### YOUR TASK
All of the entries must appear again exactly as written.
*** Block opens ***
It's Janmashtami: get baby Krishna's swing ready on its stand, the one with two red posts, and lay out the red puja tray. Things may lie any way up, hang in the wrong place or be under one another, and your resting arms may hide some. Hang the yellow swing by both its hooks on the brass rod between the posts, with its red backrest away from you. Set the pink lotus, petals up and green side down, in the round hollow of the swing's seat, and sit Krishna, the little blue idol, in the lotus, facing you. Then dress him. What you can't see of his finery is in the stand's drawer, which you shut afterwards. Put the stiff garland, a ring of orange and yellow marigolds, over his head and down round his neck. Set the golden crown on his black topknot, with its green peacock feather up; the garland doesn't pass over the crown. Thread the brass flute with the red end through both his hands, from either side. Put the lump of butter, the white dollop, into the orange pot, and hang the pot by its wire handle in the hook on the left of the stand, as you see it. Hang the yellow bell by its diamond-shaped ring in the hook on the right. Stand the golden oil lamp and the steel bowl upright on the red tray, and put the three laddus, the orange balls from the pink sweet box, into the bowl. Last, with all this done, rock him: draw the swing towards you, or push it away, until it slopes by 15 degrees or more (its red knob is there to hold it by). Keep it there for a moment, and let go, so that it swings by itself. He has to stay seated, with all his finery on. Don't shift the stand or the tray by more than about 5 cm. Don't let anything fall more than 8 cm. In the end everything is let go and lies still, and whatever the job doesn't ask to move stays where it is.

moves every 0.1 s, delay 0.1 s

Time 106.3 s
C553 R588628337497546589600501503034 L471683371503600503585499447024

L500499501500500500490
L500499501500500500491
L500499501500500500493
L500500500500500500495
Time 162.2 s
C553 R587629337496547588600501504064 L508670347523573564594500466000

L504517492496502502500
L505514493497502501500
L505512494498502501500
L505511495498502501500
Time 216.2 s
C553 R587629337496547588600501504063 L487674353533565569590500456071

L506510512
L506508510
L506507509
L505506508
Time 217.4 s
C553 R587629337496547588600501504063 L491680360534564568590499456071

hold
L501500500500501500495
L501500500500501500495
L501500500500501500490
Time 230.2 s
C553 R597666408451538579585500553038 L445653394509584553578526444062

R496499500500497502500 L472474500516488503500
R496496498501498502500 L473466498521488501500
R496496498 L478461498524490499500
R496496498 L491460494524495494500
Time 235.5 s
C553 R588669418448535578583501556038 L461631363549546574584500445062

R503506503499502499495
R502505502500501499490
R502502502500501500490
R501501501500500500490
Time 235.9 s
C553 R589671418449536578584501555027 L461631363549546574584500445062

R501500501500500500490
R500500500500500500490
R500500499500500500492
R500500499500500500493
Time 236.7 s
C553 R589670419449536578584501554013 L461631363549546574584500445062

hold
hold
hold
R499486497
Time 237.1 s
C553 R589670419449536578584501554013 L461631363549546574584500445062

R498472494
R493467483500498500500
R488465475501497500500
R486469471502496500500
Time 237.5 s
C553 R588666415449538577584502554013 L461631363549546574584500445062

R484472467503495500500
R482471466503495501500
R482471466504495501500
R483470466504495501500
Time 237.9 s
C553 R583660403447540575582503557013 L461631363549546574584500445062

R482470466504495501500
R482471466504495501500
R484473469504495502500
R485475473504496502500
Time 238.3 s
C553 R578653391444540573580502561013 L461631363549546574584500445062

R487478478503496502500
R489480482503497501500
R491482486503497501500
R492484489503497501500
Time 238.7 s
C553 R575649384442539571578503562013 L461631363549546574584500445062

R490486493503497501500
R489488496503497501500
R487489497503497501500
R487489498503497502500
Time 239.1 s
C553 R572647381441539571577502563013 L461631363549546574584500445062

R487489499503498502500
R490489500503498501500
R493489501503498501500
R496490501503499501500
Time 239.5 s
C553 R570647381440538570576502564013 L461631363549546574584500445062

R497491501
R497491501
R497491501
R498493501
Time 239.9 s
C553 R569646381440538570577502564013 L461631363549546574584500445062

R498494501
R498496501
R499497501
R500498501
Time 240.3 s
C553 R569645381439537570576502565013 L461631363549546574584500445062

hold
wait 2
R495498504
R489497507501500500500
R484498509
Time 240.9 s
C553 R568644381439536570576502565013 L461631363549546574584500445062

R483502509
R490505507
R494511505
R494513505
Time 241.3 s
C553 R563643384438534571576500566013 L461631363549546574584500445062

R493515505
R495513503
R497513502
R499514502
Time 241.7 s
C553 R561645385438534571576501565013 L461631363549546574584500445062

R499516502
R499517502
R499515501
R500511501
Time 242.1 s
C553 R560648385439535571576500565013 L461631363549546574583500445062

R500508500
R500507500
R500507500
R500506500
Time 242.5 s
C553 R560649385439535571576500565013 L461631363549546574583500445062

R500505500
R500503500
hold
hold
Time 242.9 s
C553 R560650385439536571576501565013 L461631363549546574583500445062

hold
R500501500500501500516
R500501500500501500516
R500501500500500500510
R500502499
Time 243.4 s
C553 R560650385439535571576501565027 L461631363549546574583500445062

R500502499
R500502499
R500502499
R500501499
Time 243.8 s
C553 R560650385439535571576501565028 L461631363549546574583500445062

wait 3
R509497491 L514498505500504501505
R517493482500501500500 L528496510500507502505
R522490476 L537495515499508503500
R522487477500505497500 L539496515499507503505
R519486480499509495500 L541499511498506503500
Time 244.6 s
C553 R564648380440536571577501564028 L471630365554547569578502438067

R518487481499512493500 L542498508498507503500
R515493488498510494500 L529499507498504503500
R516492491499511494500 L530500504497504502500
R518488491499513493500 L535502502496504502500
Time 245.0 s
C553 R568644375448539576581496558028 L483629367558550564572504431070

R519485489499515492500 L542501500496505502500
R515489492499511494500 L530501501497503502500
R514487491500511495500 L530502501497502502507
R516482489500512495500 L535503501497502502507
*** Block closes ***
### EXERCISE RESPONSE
It's Janmashtami: get baby Krishna's swing ready on its stand, the one with two red posts, and lay out the red puja tray. Things may lie any way up, hang in the wrong place or be under one another, and your resting arms may hide some. Hang the yellow swing by both its hooks on the brass rod between the posts, with its red backrest away from you. Set the pink lotus, petals up and green side down, in the round hollow of the swing's seat, and sit Krishna, the little blue idol, in the lotus, facing you. Then dress him. What you can't see of his finery is in the stand's drawer, which you shut afterwards. Put the stiff garland, a ring of orange and yellow marigolds, over his head and down round his neck. Set the golden crown on his black topknot, with its green peacock feather up; the garland doesn't pass over the crown. Thread the brass flute with the red end through both his hands, from either side. Put the lump of butter, the white dollop, into the orange pot, and hang the pot by its wire handle in the hook on the left of the stand, as you see it. Hang the yellow bell by its diamond-shaped ring in the hook on the right. Stand the golden oil lamp and the steel bowl upright on the red tray, and put the three laddus, the orange balls from the pink sweet box, into the bowl. Last, with all this done, rock him: draw the swing towards you, or push it away, until it slopes by 15 degrees or more (its red knob is there to hold it by). Keep it there for a moment, and let go, so that it swings by itself. He has to stay seated, with all his finery on. Don't shift the stand or the tray by more than about 5 cm. Don't let anything fall more than 8 cm. In the end everything is let go and lies still, and whatever the job doesn't ask to move stays where it is.

moves every 0.1 s, delay 0.1 s

Time 106.3 s
C553 R588628337497546589600501503034 L471683371503600503585499447024

L500499501500500500490
L500499501500500500491
L500499501500500500493
L500500500500500500495
Time 162.2 s
C553 R587629337496547588600501504064 L508670347523573564594500466000

L504517492496502502500
L505514493497502501500
L505512494498502501500
L505511495498502501500
Time 216.2 s
C553 R587629337496547588600501504063 L487674353533565569590500456071

L506510512
L506508510
L506507509
L505506508
Time 217.4 s
C553 R587629337496547588600501504063 L491680360534564568590499456071

hold
L501500500500501500495
L501500500500501500495
L501500500500501500490
Time 230.2 s
C553 R597666408451538579585500553038 L445653394509584553578526444062

R496499500500497502500 L472474500516488503500
R496496498501498502500 L473466498521488501500
R496496498 L478461498524490499500
R496496498 L491460494524495494500
Time 235.5 s
C553 R588669418448535578583501556038 L461631363549546574584500445062

R503506503499502499495
R502505502500501499490
R502502502500501500490
R501501501500500500490
Time 235.9 s
C553 R589671418449536578584501555027 L461631363549546574584500445062

R501500501500500500490
R500500500500500500490
R500500499500500500492
R500500499500500500493
Time 236.7 s
C553 R589670419449536578584501554013 L461631363549546574584500445062

hold
hold
hold
R499486497
Time 237.1 s
C553 R589670419449536578584501554013 L461631363549546574584500445062

R498472494
R493467483500498500500
R488465475501497500500
R486469471502496500500
Time 237.5 s
C553 R588666415449538577584502554013 L461631363549546574584500445062

R484472467503495500500
R482471466503495501500
R482471466504495501500
R483470466504495501500
Time 237.9 s
C553 R583660403447540575582503557013 L461631363549546574584500445062

R482470466504495501500
R482471466504495501500
R484473469504495502500
R485475473504496502500
Time 238.3 s
C553 R578653391444540573580502561013 L461631363549546574584500445062

R487478478503496502500
R489480482503497501500
R491482486503497501500
R492484489503497501500
Time 238.7 s
C553 R575649384442539571578503562013 L461631363549546574584500445062

R490486493503497501500
R489488496503497501500
R487489497503497501500
R487489498503497502500
Time 239.1 s
C553 R572647381441539571577502563013 L461631363549546574584500445062

R487489499503498502500
R490489500503498501500
R493489501503498501500
R496490501503499501500
Time 239.5 s
C553 R570647381440538570576502564013 L461631363549546574584500445062

R497491501
R497491501
R497491501
R498493501
Time 239.9 s
C553 R569646381440538570577502564013 L461631363549546574584500445062

R498494501
R498496501
R499497501
R500498501
Time 240.3 s
C553 R569645381439537570576502565013 L461631363549546574584500445062

hold
wait 2
R495498504
R489497507501500500500
R484498509
Time 240.9 s
C553 R568644381439536570576502565013 L461631363549546574584500445062

R483502509
R490505507
R494511505
R494513505
Time 241.3 s
C553 R563643384438534571576500566013 L461631363549546574584500445062

R493515505
R495513503
R497513502
R499514502
Time 241.7 s
C553 R561645385438534571576501565013 L461631363549546574584500445062

R499516502
R499517502
R499515501
R500511501
Time 242.1 s
C553 R560648385439535571576500565013 L461631363549546574583500445062

R500508500
R500507500
R500507500
R500506500
Time 242.5 s
C553 R560649385439535571576500565013 L461631363549546574583500445062

R500505500
R500503500
hold
hold
Time 242.9 s
C553 R560650385439536571576501565013 L461631363549546574583500445062

hold
R500501500500501500516
R500501500500501500516
R500501500500500500510
R500502499
Time 243.4 s
C553 R560650385439535571576501565027 L461631363549546574583500445062

R500502499
R500502499
R500502499
R500501499
Time 243.8 s
C553 R560650385439535571576501565028 L461631363549546574583500445062

wait 3
R509497491 L514498505500504501505
R517493482500501500500 L528496510500507502505
R522490476 L537495515499508503500
R522487477500505497500 L539496515499507503505
R519486480499509495500 L541499511498506503500
Time 244.6 s
C553 R564648380440536571577501564028 L471630365554547569578502438067

R518487481499512493500 L542498508498507503500
R515493488498510494500 L529499507498504503500
R516492491499511494500 L530500504497504502500
R518488491499513493500 L535502502496504502500
Time 245.0 s
C553 R568644375448539576581496558028 L483629367558550564572504431070

R519485489499515492500 L542501500496505502500
R515489492499511494500 L530501501497503502500
R514487491500511495500 L530502501497502502507
R516482489500512495500 L535503501497502502507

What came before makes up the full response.